I love the texture that feta acquires when baked, firm and compact and steak-like and very different from its crumbly fresh incarnation,  and I love to season it with assortments of garden and wild greens gathered as the inspiration strikes.

For this infinitely adaptable recipe, you will need a quarter cup of drained capers, two cloves of garlic, a quart loosely packed of very flavorful chopped greens and herbs, plenty of extra virgin olive oil, and a block of feta sized according to your appetite. This dish can be anything from a meze to a full meal, depending on the size of the feta block. Just be sure that it’s high quality; this is a good time to check out your local Middle Eastern import store. Cut two “steaks” of the desired size, being careful not to crumble them.

Have ready olive oil, two cloves of garlic chopped, and a handful (maybe 1/4 cup) of capers, rinsed of brine and squeezed dry. An optional but very pretty addition is some red pepper, roasted, peeled, and chopped, or some red chiles roasted, peeled, and sliced.

Next, choose your greens. I decided that I wanted the flavor to be bright, tart, and lemony as well as herbal, so I started with 15 good-sized wine grape leaves. If you are going to use fresh grape leaves, please read my post on choosing grape leaves first, because some are unchewable and will ruin your meal.

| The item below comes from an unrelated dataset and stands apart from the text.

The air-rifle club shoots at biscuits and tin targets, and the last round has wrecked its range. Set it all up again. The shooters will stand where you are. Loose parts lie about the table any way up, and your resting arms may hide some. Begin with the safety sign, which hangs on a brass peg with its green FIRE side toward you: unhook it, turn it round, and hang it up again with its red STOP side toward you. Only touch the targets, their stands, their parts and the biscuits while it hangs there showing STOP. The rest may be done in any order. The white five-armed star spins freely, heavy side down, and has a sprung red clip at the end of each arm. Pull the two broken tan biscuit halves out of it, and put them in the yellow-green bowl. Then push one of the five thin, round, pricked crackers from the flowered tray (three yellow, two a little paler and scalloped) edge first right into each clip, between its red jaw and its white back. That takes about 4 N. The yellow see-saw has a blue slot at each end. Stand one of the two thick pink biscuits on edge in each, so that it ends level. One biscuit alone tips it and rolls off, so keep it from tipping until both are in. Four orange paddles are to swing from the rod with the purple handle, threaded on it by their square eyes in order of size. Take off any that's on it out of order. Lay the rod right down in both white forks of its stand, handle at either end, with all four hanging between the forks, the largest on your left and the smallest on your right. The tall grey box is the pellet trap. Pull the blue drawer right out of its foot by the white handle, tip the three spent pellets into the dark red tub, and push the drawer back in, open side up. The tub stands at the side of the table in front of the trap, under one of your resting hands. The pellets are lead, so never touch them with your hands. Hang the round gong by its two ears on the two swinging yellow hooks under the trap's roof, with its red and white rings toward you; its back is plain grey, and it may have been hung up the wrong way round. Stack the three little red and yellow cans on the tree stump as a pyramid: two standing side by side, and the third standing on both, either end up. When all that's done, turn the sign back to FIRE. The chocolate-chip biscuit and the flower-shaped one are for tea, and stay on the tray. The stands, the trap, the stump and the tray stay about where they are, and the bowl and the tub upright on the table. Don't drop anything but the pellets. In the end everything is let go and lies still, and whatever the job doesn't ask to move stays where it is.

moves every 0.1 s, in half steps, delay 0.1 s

I added dandelion leaves, the new ones that have grown after the plant bloomed, which are tender and only slightly bitter. I used about a dozen, cutting the stringy ends off as shown.

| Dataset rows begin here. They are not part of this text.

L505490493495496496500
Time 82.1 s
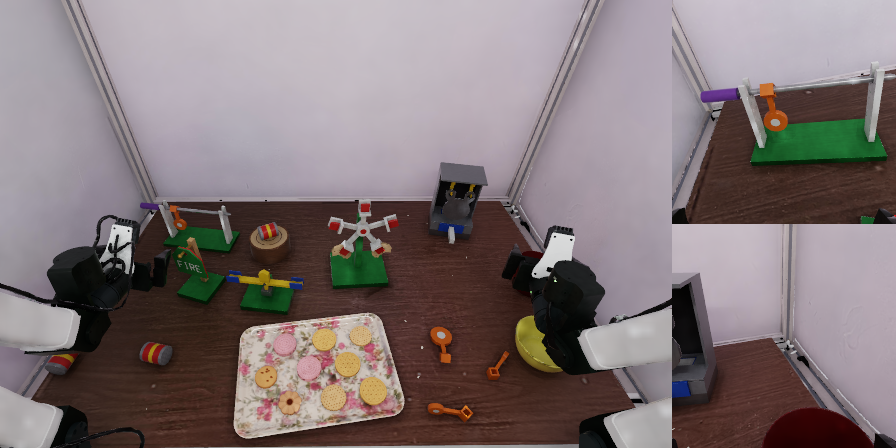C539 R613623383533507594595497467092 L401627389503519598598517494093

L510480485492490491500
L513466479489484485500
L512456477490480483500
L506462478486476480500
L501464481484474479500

Then a double handful of mulberry shoots, using only the ones that are new, bright grass-green, and snap off easily with very little use of force.

Finally, some fennel shoots, the top of the bloomscape as shown, before the flowers emerge and open. The stalks are tender, nonwoody, and wonderfully anise flavored at this stage. Once the flowers emerge, the stems become woody.

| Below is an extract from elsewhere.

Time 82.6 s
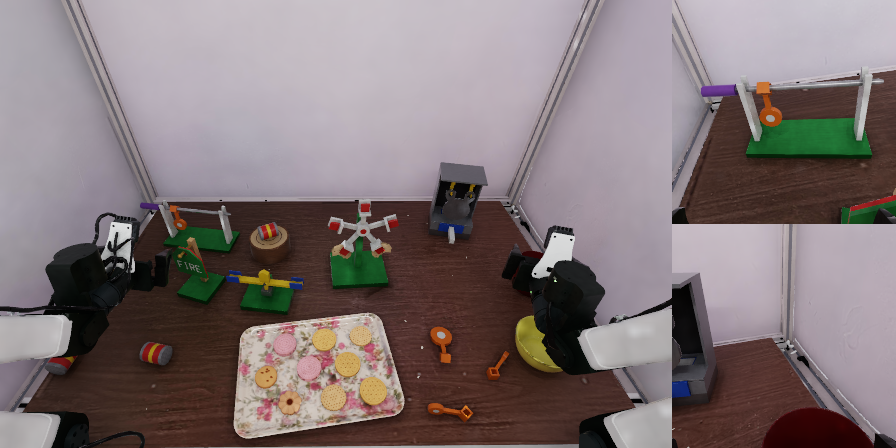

Wash all your greens and sliver them in fine cross-section. make sure the fennel shoots are cut in fine slices less than a quarter inch thick. Preheat the oven to 350. You will start cooking on the stove, but if you use a Spanish cazuela it can go right into the oven for the second step. Heat the dish and sauté the garlic in olive oil until just cooked but not at all colored. Put in all the greens and the capers and cook, stirring frequently, until the greens are cooked and soft. Taste for salt, but salt it on the light side, since you are going to add feta.

When they just begin to fry in the oil, remove from heat and scatter the red peppers or red chiles around the edges, then put the feta “steaks” in the middle and drizzle olive oil over all.

Bake at least 15 minutes or until the herbs and peppers look all cooked together, probably about 15 minutes. The cheese might color slightly at the edges but won’t brown. If you like it to brown, run under a hot broiler for a minute, taking care not to let the greens burn. Serve with sourdough bread if you can have it, or with a salad alongside.

I am sometimes the target (quite fairly, I might add) of complaints about imprecision. “A double handful,” the precisionists cry, what on earth is that? I reply that it’s the amount you have, and if you don’t have any, you probably have something just as good. I cut my eyeteeth on Elizabeth David recipes with her terse, one-cook-to-another directions, and I hate the mindless insistence of “precisely 1/8 teaspoon” sort of directions.  “But drizzle with olive oil, how much do you mean?” Somewhere I read the story of a new wife being taught a recipe by her Greek mother-in-law, whose directions included “Then close your eyes and pour in olive oil.” That’s how much I mean.